Colombia bungles extradition of inconveniently cooperative paramilitary leader: report

US authorities plan to send former paramilitary chief Salvatore Mancuso to Italy after Colombia’s government apparently dropped an extradition request, the Associated Press reported on Wednesday.

The demobilized AUC chief, who has double nationality, was supposed to be extradited to Colombia after his release from prison on March 27, but sources close to Mancuso told the American news agency that the Department of Homeland Security ordered his removal to Italy on April 16.


The return of Salvatore Mancuso, the man who demobilized Colombia’s paramilitaries


Extradition request surprisingly revoked

According to AP, Colombia’s Foreign Ministry surprisingly revoked a pending extradition request last month while concerns over the former AUC leader’s physical and judicial security in Colombia grew.

This surprise move reportedly allowed Mancuso’s attorney in the US, Joaquin Perez, to outmaneuver prosecutors seeking the extradition of the former AUC chief to Colombia.

“You have to be really naive to believe that an involuntary bureaucratic mistake is what is blocking the return of the person who knows the most about the history of the paramilitaries,” AP quoted opposition Senator Ivan Cepeda as saying.

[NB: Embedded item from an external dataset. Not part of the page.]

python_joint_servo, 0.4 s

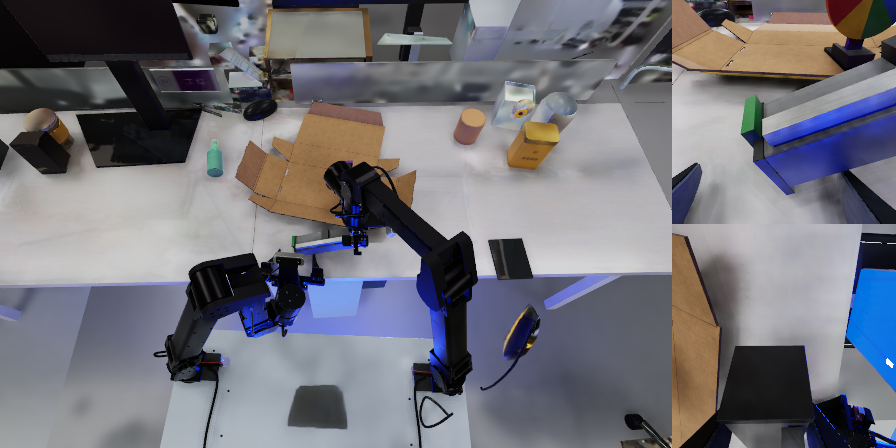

Colombia’s ambassador to Washington DC, Fancisco Santos, has reportedly tried to block the transfer to Italy of the man who accuses him of seeking the formation of a paramilitary group in the capital Bogota in 1997.


Former paramilitary chiefs threaten reputation of many “good Colombians”


“I have no doubt they will kill him”

“Mancuso wants to return to Colombia. But it’s us, his lawyers and friends, and even some authorities, who have told him not to come back,” Mancuso’s attorney in Colombia, Jaime Paeres, told AP.

“I have no doubt they will kill him if he comes,” said the attorney who recently claimed that 35 armed men were looking for him while on a farm just outside Medellin

Ever since the transitional Justice and Peace tribunal paroled Mancuso in November last year, prosecutors and judges have tried to overturn this ruling, demanding his arrest on return.

The AUC leader reiterated his willingness to cooperate with the peace process in a phone call with demobilized guerrilla leader Rodrigo Londoño, a.k.a. “Timochenko,” last month.

Mancuso’s cooperation with justice, however, is what got former President Alvaro Uribe to extradite him without warrant in 2008, according to the former AUC chief.

“With me they extradited the truth,” Mancuso told press then.